Liang’s position as an outsider to the AI field was an unexpected source of strength. At High-Flyer, he made a fortune using AI and algorithms to identify patterns that could affect stock prices. His team excelled at using Nvidia chips to make money trading stocks. In 2023, he launched Dipsic, announcing his intention to develop human-level AI.
“Liang has built an exceptional infrastructure team that really understands how chips work,” says one founder of a rival LLM company. “He took Dipsy from the hedge fund with his best people.”
After Washington banned Nvidia from exporting its most powerful chips to China, local AI companies were forced to find innovative ways to maximize the computing power of a limited number of onshore chips—a problem Liang’s team already knew how to solve.
“DeepSeek’s engineers know how to unlock the potential of these GPUs, even if they are not state-of-the-art,” said an AI researcher close to the company.
Industry insiders say Dipsic’s singular focus on research makes it a dangerous competitor because it is willing to share its successes rather than protect them for commercial gain. DeepSeek has not raised outside funding or taken significant steps to monetize its models.
“DeepSick runs like the early days of DeepMind,” said an AI investor in Beijing. “It’s completely focused on research and engineering.”
Liang, who is personally involved in Dipsic’s research, uses the proceeds from his hedge fund trading to pay the highest salaries for the best AI talent. Along with TikTok-owner ByteDance, DeepSeek is known for offering the highest paid AI engineers in China, with workers based in offices in Hangzhou and Beijing.

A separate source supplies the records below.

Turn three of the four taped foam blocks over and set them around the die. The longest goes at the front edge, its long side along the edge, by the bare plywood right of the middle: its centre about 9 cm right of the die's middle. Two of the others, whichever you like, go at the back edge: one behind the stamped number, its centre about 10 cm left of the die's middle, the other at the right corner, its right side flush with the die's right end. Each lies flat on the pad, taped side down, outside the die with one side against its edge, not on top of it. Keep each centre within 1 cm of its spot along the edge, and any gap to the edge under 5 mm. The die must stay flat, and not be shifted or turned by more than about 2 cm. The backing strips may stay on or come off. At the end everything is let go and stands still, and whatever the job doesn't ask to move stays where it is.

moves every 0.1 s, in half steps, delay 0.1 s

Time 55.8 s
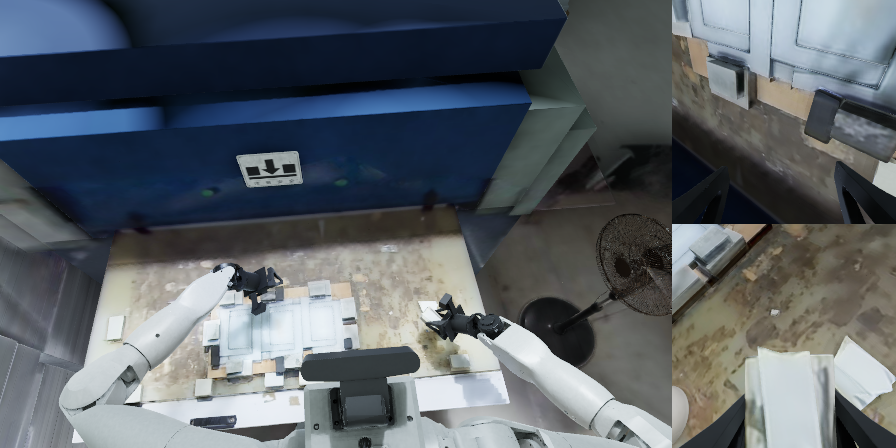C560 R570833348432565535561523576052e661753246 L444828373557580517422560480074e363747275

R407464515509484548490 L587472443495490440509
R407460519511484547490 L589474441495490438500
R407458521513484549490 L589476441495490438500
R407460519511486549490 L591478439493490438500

“The offices at Dipsik feel like a university campus for serious researchers,” said the business partner. “The team believes in Liang’s vision: to show the world that Chinese people can be creative and create something from nothing.”

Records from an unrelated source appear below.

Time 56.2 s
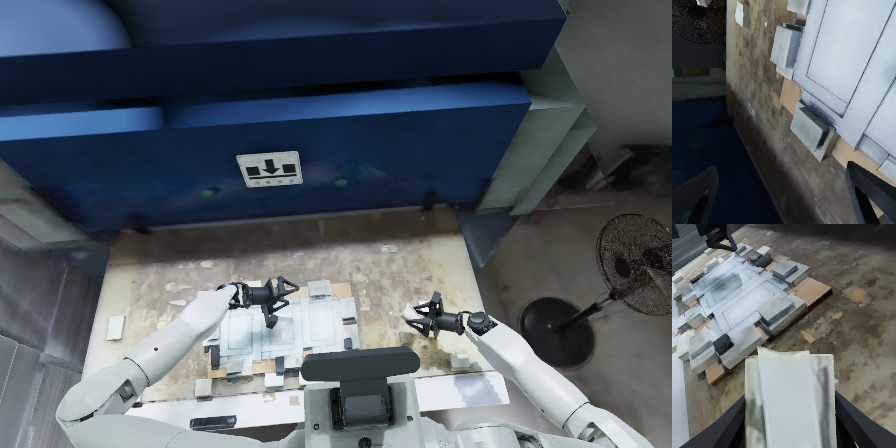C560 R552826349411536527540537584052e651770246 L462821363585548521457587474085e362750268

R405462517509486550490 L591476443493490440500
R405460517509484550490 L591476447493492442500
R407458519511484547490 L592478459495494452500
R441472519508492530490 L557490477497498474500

Dipsic and High-Flyer did not respond to requests for comment.
Liang styles Dipsic as a uniquely “local” company, staffed with PhDs from top Chinese schools, Peking, Tsinghua and Beihang universities, rather than specialists from US institutions.

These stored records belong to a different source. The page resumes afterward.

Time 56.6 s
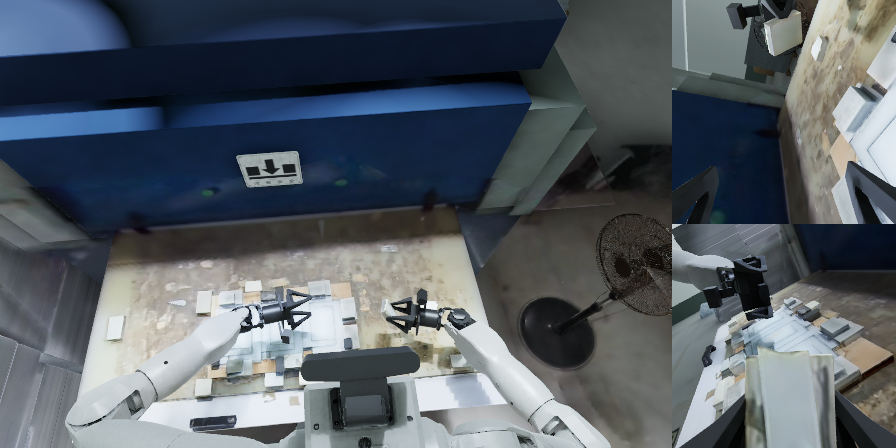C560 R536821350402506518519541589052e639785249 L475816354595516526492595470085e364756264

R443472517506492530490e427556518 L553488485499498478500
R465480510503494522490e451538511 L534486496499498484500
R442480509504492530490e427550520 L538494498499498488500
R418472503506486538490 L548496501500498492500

In an interview with local media last year, he said his core team “doesn’t have foreign returnees. They are all local. . . . We have to develop our own top talent.” Dipsic’s identity as a purely Chinese LLM company has earned it appreciation at home.
Dipsic claims it used just 2,048 Nvidia H800s and $5.6 million to train a model with 671 billion parameters, a fraction of what OpenAI and Google spent to train models of comparable size.
Ritvik Gupta, an AI policy researcher at the University of California, Berkeley, said Dipsic’s recent model releases demonstrate that “there is no moat in AI capabilities”.
“The first person to train the model has to spend a lot of resources to get there,” he said. “But the second mover can get there cheaper and faster.”
Gupta added that China has a much larger talent pool of systems engineers than the U.S. who understand how to best use computing resources to train and run models more cheaply.
Industry insiders say that while Dipsic has shown impressive results with limited resources, it remains an open question whether it can be competitive as the industry evolves.
Returns to High-Flyer, its big backer, lagged in 2024, which a person close to Liang attributed to the founder’s focus being mostly on Dipsic.
Its US rivals are not stagnant. They’re building mega “clusters” of Nvidia’s next-generation Blackwell chips, generating computing power that threatens to once again create a performance gap with Chinese rivals.
This week, OpenAI said it was Creating a joint venture With Japan’s SoftBank, known as Stargate, planning to spend at least $100 billion on AI infrastructure in the US. Elon Musk’s xAI is massively expanding its Colossus supercomputer to contain more than 1 million GPUs to help train its Grok AI model.
Liang’s business partner said, “DeepSeek has one of the largest advanced computing clusters in China. “They have enough power now, but not for long.”